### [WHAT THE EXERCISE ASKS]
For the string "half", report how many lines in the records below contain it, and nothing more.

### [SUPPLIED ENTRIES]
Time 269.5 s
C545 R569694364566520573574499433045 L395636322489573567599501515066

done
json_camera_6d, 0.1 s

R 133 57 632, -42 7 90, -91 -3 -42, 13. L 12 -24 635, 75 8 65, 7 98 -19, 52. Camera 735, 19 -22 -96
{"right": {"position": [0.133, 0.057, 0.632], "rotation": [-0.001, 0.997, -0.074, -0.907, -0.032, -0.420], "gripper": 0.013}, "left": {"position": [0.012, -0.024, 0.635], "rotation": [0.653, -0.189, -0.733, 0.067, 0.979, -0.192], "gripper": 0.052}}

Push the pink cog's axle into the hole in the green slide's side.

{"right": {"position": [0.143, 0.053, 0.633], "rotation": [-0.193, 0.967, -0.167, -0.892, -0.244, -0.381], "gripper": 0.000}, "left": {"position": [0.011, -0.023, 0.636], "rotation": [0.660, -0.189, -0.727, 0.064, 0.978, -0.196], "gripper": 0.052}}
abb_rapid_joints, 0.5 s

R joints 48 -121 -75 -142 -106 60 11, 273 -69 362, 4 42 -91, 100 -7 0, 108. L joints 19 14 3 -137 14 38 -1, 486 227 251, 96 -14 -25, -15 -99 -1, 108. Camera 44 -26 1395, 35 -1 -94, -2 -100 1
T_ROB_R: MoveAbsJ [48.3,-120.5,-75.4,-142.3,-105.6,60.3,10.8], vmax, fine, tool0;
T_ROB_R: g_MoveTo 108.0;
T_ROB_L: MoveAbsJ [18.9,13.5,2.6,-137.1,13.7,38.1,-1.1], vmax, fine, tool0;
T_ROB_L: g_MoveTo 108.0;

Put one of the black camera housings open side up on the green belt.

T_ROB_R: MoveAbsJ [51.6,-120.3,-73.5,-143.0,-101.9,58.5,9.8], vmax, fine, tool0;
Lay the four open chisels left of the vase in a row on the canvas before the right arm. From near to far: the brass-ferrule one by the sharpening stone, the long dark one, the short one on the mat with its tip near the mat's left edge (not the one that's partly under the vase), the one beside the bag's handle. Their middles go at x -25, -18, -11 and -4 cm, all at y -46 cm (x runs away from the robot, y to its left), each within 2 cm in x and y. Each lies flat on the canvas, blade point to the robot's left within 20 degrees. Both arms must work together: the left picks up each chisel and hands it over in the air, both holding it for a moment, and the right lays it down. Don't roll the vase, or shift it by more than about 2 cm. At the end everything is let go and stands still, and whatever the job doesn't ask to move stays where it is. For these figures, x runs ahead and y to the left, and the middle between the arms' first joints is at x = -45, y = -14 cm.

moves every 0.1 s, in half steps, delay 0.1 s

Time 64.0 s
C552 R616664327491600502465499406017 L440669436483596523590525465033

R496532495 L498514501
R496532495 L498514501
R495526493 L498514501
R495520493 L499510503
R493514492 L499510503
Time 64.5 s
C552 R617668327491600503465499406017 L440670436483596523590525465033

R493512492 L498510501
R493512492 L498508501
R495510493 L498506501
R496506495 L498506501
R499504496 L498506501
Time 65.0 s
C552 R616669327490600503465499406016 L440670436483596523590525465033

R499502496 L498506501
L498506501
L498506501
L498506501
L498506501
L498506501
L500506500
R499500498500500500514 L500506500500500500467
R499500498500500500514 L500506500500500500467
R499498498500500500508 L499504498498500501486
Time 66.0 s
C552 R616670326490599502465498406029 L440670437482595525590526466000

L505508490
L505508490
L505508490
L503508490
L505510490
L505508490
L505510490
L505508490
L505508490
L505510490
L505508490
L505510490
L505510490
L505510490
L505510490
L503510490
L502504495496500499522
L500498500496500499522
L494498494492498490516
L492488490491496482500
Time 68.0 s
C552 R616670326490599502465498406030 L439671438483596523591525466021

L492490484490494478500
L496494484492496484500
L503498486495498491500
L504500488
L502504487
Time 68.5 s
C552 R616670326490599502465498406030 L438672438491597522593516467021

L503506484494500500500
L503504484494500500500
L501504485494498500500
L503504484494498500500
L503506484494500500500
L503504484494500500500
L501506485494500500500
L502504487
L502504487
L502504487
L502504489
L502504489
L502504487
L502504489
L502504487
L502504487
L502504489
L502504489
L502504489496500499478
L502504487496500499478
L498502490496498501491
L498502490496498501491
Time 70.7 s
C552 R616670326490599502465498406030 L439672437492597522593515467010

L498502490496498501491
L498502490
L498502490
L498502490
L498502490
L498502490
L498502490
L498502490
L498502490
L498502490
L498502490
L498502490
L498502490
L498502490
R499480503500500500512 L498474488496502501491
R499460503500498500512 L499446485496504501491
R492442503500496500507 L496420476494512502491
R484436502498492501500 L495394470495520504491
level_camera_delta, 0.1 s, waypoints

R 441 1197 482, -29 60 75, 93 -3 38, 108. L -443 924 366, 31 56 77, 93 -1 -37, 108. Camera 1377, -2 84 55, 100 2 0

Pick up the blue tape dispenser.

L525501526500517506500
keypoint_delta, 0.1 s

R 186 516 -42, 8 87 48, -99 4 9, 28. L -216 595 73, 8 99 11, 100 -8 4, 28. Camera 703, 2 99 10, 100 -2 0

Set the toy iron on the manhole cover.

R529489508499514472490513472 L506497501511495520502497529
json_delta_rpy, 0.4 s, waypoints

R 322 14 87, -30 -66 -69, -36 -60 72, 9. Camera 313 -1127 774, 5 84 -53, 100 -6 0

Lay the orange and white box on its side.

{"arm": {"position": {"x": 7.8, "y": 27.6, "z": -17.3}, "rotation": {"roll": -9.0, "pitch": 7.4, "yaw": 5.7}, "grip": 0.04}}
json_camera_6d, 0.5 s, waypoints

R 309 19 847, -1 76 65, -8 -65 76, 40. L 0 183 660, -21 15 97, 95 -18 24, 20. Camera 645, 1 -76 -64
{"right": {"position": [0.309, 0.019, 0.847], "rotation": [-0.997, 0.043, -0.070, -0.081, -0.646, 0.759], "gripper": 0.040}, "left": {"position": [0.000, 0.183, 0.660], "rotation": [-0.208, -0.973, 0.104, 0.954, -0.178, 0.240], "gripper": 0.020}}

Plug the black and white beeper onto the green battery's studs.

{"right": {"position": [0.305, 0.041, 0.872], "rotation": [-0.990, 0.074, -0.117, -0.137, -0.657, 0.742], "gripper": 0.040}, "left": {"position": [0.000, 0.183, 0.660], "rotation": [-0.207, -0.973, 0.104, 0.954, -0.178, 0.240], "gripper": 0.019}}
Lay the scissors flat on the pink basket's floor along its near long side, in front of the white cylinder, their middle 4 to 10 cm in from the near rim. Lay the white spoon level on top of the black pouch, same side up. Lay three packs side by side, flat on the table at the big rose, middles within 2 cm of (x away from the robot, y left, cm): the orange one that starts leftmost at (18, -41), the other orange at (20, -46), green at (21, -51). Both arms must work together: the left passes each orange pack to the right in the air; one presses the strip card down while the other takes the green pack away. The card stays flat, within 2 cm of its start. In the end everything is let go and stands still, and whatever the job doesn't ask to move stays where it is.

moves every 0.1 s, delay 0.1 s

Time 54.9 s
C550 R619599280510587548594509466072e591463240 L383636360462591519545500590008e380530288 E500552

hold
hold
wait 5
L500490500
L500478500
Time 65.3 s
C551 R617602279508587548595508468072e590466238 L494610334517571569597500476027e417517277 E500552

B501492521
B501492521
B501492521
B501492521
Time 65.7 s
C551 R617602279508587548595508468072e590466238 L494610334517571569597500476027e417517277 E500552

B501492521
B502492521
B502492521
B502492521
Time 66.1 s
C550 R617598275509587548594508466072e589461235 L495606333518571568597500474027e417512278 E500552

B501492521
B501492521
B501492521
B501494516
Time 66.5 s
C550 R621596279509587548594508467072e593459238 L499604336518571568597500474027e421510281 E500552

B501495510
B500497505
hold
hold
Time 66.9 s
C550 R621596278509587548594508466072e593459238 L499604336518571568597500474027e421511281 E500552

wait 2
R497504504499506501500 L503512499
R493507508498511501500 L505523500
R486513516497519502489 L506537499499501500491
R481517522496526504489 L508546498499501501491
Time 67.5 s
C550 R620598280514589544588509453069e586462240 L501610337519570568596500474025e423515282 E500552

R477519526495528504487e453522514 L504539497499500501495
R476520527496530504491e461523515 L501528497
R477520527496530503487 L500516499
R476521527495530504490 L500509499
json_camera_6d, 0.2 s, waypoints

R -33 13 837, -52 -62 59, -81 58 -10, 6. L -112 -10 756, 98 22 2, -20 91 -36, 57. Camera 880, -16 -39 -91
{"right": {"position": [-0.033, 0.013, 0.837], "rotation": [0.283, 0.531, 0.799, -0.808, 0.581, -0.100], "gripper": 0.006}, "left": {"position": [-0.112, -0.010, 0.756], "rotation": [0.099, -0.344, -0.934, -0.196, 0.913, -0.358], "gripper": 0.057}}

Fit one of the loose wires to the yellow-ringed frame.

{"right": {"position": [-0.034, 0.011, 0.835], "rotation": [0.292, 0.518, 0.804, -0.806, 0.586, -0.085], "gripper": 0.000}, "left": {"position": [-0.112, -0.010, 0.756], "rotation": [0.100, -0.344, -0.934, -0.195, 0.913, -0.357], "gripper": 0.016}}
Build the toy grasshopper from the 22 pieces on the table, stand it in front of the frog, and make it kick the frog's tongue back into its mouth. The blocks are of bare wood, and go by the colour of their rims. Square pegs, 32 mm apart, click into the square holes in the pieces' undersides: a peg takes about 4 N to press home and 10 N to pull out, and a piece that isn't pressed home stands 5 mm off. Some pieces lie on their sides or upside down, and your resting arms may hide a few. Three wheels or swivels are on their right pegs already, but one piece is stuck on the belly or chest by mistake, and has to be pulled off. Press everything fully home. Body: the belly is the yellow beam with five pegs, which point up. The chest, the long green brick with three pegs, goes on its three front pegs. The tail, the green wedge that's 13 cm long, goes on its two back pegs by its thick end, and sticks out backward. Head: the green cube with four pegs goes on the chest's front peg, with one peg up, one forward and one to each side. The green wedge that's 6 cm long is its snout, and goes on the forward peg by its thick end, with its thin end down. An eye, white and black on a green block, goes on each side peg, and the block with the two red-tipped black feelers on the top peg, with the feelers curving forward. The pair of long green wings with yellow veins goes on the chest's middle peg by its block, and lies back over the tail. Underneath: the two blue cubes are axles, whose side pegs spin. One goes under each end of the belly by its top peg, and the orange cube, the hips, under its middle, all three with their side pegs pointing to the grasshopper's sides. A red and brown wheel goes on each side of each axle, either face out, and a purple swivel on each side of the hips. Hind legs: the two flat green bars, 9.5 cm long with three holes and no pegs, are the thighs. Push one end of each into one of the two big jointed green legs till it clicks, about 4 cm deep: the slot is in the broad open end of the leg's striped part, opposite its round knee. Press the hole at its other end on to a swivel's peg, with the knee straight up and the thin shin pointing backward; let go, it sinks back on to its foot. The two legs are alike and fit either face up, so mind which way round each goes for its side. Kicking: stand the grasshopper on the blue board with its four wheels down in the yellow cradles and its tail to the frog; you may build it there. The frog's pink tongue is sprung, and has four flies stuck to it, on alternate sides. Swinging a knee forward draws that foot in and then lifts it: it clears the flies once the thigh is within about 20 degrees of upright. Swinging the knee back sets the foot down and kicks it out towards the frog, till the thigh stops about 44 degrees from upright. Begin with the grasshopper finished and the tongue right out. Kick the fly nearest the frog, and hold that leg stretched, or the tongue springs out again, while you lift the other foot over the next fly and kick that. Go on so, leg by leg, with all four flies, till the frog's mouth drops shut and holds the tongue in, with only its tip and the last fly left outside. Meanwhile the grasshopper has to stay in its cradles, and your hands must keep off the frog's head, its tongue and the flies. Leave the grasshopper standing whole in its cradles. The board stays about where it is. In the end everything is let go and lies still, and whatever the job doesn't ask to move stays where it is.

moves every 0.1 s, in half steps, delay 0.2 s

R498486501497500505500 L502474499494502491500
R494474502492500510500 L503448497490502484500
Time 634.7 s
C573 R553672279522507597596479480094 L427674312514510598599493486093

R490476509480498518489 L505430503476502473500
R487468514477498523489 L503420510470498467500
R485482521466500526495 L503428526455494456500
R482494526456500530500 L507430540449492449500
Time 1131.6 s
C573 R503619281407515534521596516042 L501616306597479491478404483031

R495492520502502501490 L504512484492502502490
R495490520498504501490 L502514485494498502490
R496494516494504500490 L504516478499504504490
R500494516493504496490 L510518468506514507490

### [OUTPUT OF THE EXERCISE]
2